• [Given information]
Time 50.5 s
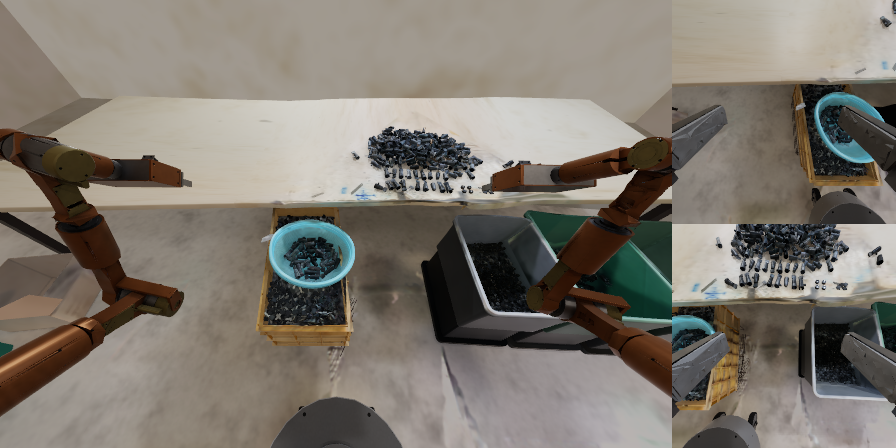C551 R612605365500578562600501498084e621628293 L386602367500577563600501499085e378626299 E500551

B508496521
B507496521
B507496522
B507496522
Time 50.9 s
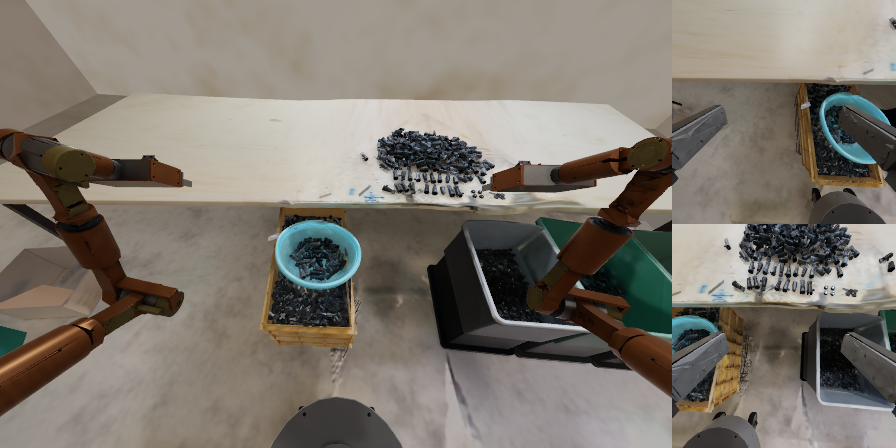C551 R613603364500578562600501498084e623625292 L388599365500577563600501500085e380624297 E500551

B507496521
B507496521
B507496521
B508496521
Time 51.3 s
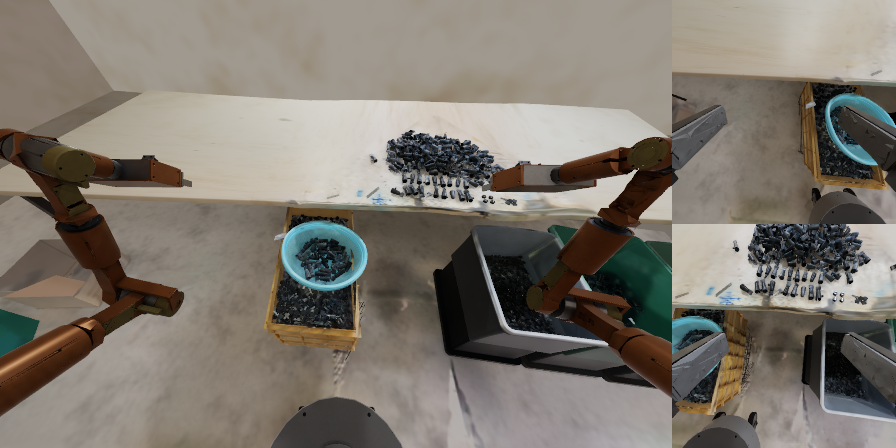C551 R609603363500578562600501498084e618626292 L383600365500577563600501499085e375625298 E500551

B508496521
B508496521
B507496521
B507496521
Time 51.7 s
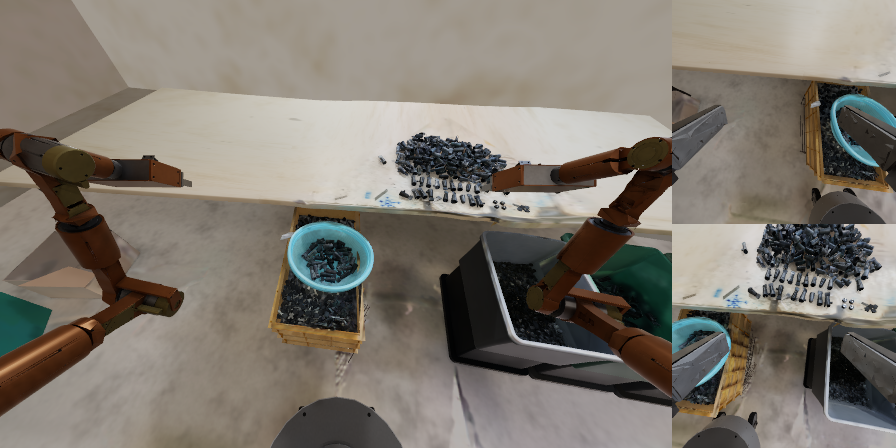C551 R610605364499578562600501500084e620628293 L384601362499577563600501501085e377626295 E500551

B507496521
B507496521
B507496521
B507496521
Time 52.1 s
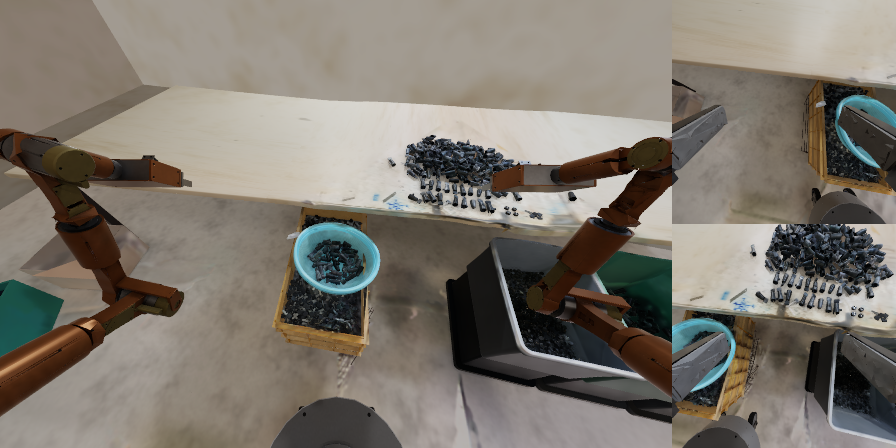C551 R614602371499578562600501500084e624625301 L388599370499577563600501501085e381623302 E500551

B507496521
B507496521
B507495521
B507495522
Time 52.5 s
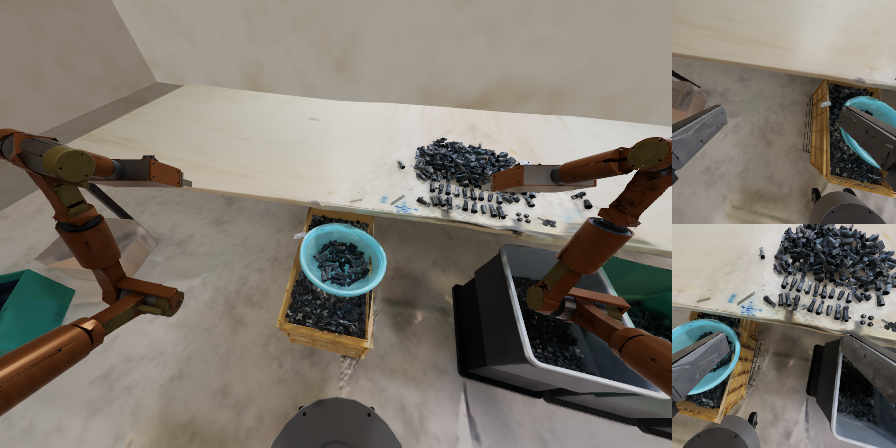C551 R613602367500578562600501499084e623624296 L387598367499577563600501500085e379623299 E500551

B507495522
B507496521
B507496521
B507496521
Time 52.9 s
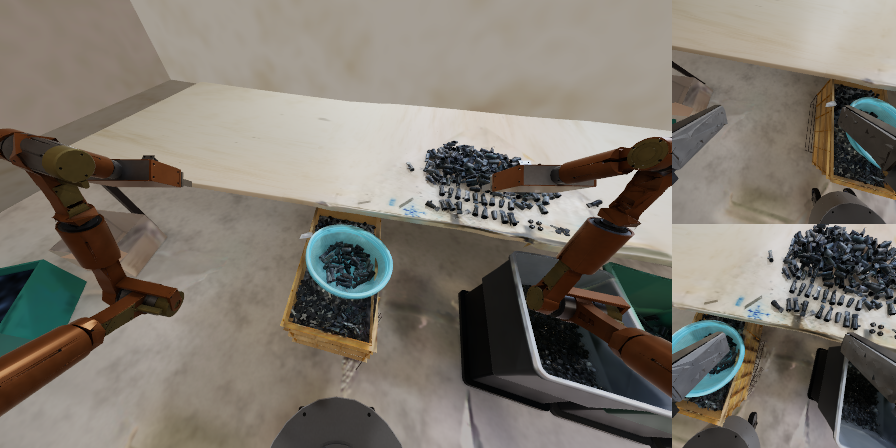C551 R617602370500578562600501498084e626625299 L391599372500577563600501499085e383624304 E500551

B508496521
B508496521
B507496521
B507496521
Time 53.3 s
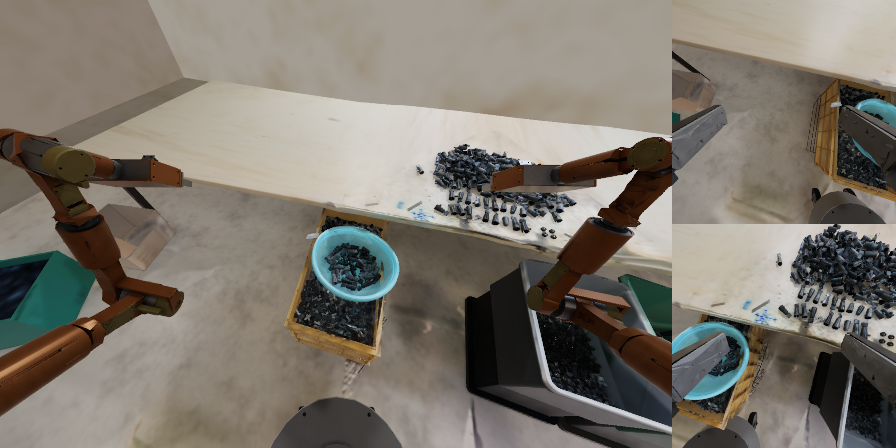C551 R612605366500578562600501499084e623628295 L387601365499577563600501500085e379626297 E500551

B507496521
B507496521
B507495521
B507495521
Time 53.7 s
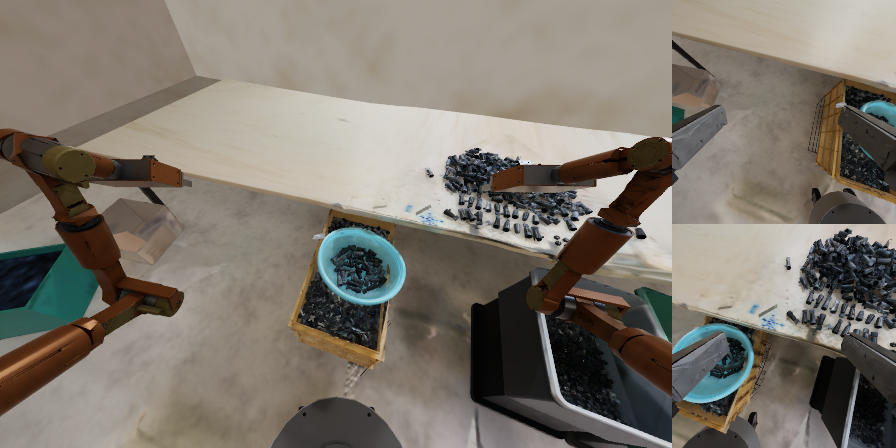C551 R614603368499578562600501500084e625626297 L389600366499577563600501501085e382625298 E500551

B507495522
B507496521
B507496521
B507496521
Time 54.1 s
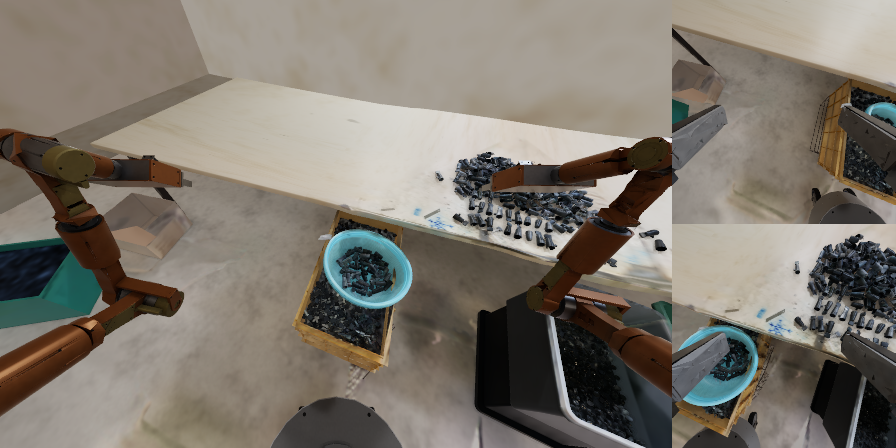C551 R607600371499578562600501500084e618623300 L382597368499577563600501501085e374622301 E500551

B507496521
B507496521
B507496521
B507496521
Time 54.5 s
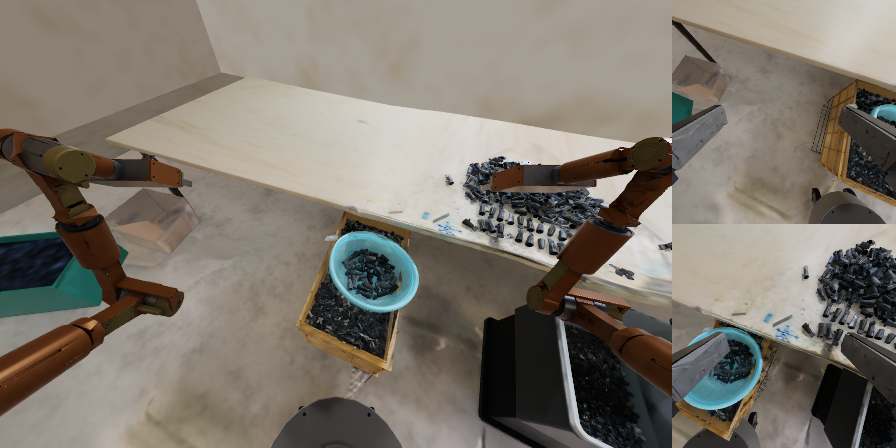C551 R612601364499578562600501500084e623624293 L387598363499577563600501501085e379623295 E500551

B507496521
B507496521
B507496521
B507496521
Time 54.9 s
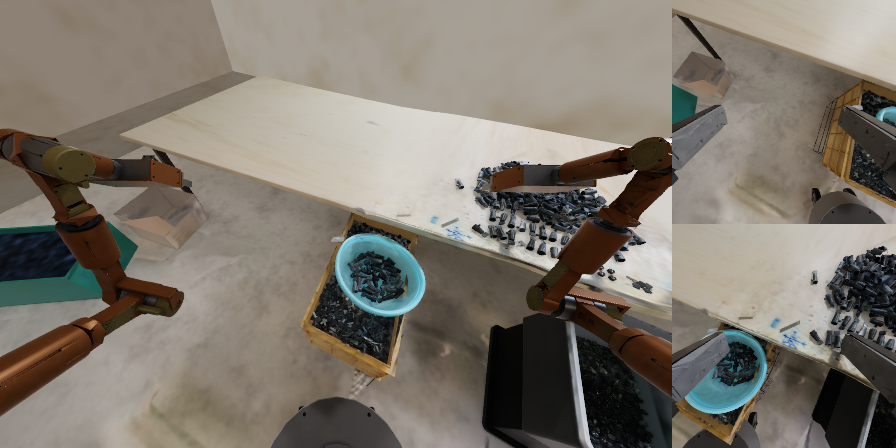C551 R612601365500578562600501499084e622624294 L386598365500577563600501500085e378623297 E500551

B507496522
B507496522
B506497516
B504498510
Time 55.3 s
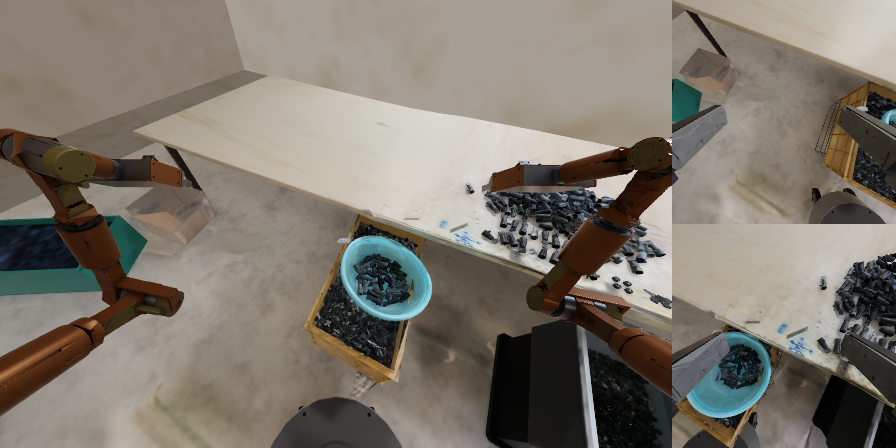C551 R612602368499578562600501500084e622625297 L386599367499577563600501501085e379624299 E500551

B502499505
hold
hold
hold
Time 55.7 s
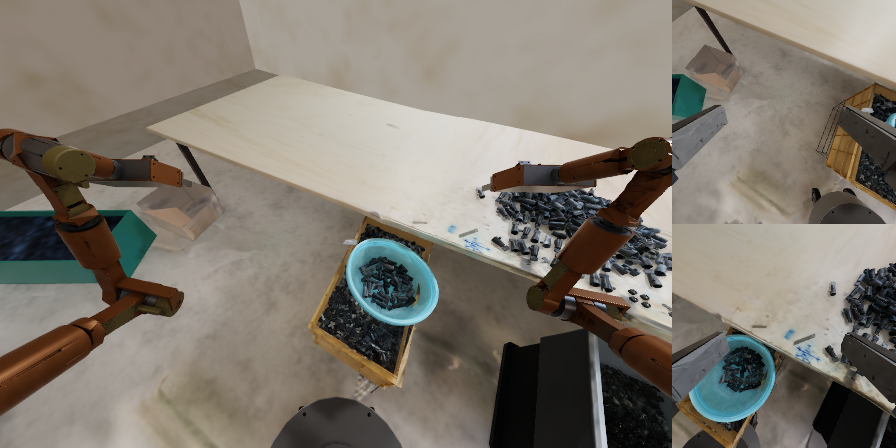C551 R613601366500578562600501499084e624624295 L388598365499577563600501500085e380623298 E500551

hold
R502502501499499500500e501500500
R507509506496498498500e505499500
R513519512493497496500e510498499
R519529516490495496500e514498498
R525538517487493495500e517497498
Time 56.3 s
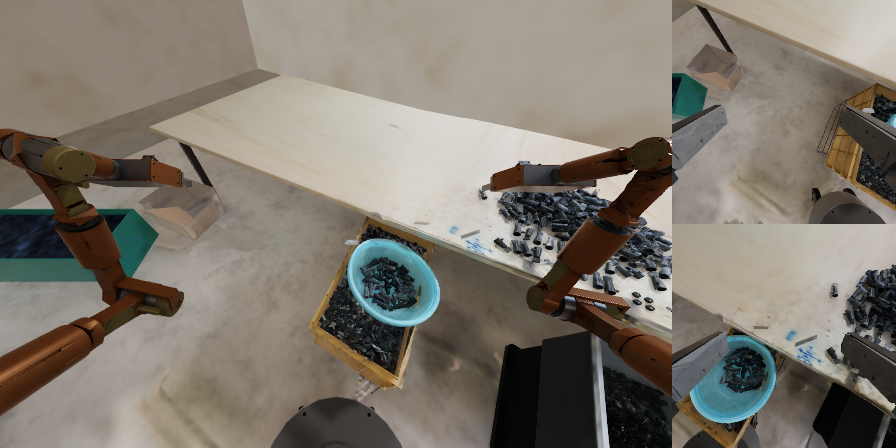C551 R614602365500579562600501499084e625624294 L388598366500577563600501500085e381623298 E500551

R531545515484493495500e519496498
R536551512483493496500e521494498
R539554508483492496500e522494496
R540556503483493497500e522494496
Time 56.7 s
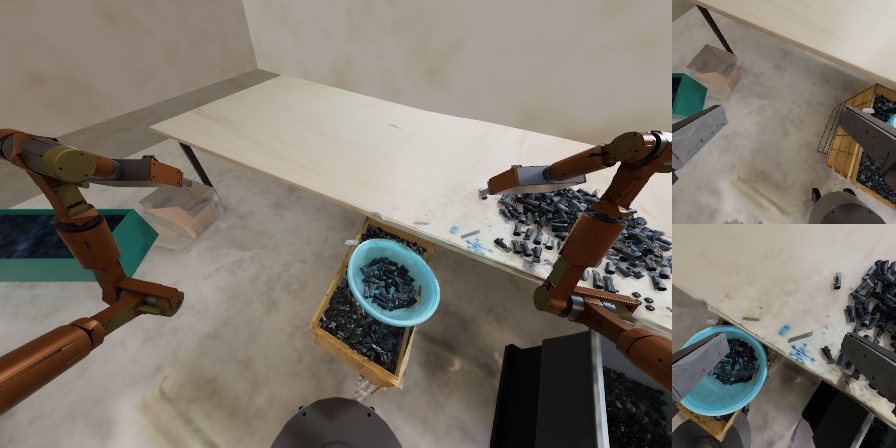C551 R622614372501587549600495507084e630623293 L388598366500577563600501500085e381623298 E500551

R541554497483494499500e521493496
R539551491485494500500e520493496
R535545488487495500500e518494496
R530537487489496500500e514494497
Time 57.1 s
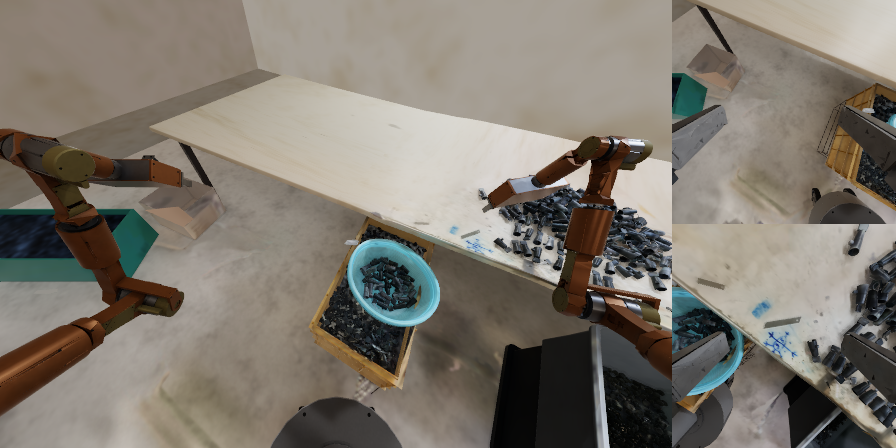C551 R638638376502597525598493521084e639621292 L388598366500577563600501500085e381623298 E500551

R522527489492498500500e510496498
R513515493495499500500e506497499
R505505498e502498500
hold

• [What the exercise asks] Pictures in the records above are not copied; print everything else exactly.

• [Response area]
Time 50.5 s
C551 R612605365500578562600501498084e621628293 L386602367500577563600501499085e378626299 E500551

B508496521
B507496521
B507496522
B507496522
Time 50.9 s
C551 R613603364500578562600501498084e623625292 L388599365500577563600501500085e380624297 E500551

B507496521
B507496521
B507496521
B508496521
Time 51.3 s
C551 R609603363500578562600501498084e618626292 L383600365500577563600501499085e375625298 E500551

B508496521
B508496521
B507496521
B507496521
Time 51.7 s
C551 R610605364499578562600501500084e620628293 L384601362499577563600501501085e377626295 E500551

B507496521
B507496521
B507496521
B507496521
Time 52.1 s
C551 R614602371499578562600501500084e624625301 L388599370499577563600501501085e381623302 E500551

B507496521
B507496521
B507495521
B507495522
Time 52.5 s
C551 R613602367500578562600501499084e623624296 L387598367499577563600501500085e379623299 E500551

B507495522
B507496521
B507496521
B507496521
Time 52.9 s
C551 R617602370500578562600501498084e626625299 L391599372500577563600501499085e383624304 E500551

B508496521
B508496521
B507496521
B507496521
Time 53.3 s
C551 R612605366500578562600501499084e623628295 L387601365499577563600501500085e379626297 E500551

B507496521
B507496521
B507495521
B507495521
Time 53.7 s
C551 R614603368499578562600501500084e625626297 L389600366499577563600501501085e382625298 E500551

B507495522
B507496521
B507496521
B507496521
Time 54.1 s
C551 R607600371499578562600501500084e618623300 L382597368499577563600501501085e374622301 E500551

B507496521
B507496521
B507496521
B507496521
Time 54.5 s
C551 R612601364499578562600501500084e623624293 L387598363499577563600501501085e379623295 E500551

B507496521
B507496521
B507496521
B507496521
Time 54.9 s
C551 R612601365500578562600501499084e622624294 L386598365500577563600501500085e378623297 E500551

B507496522
B507496522
B506497516
B504498510
Time 55.3 s
C551 R612602368499578562600501500084e622625297 L386599367499577563600501501085e379624299 E500551

B502499505
hold
hold
hold
Time 55.7 s
C551 R613601366500578562600501499084e624624295 L388598365499577563600501500085e380623298 E500551

hold
R502502501499499500500e501500500
R507509506496498498500e505499500
R513519512493497496500e510498499
R519529516490495496500e514498498
R525538517487493495500e517497498
Time 56.3 s
C551 R614602365500579562600501499084e625624294 L388598366500577563600501500085e381623298 E500551

R531545515484493495500e519496498
R536551512483493496500e521494498
R539554508483492496500e522494496
R540556503483493497500e522494496
Time 56.7 s
C551 R622614372501587549600495507084e630623293 L388598366500577563600501500085e381623298 E500551

R541554497483494499500e521493496
R539551491485494500500e520493496
R535545488487495500500e518494496
R530537487489496500500e514494497
Time 57.1 s
C551 R638638376502597525598493521084e639621292 L388598366500577563600501500085e381623298 E500551

R522527489492498500500e510496498
R513515493495499500500e506497499
R505505498e502498500
hold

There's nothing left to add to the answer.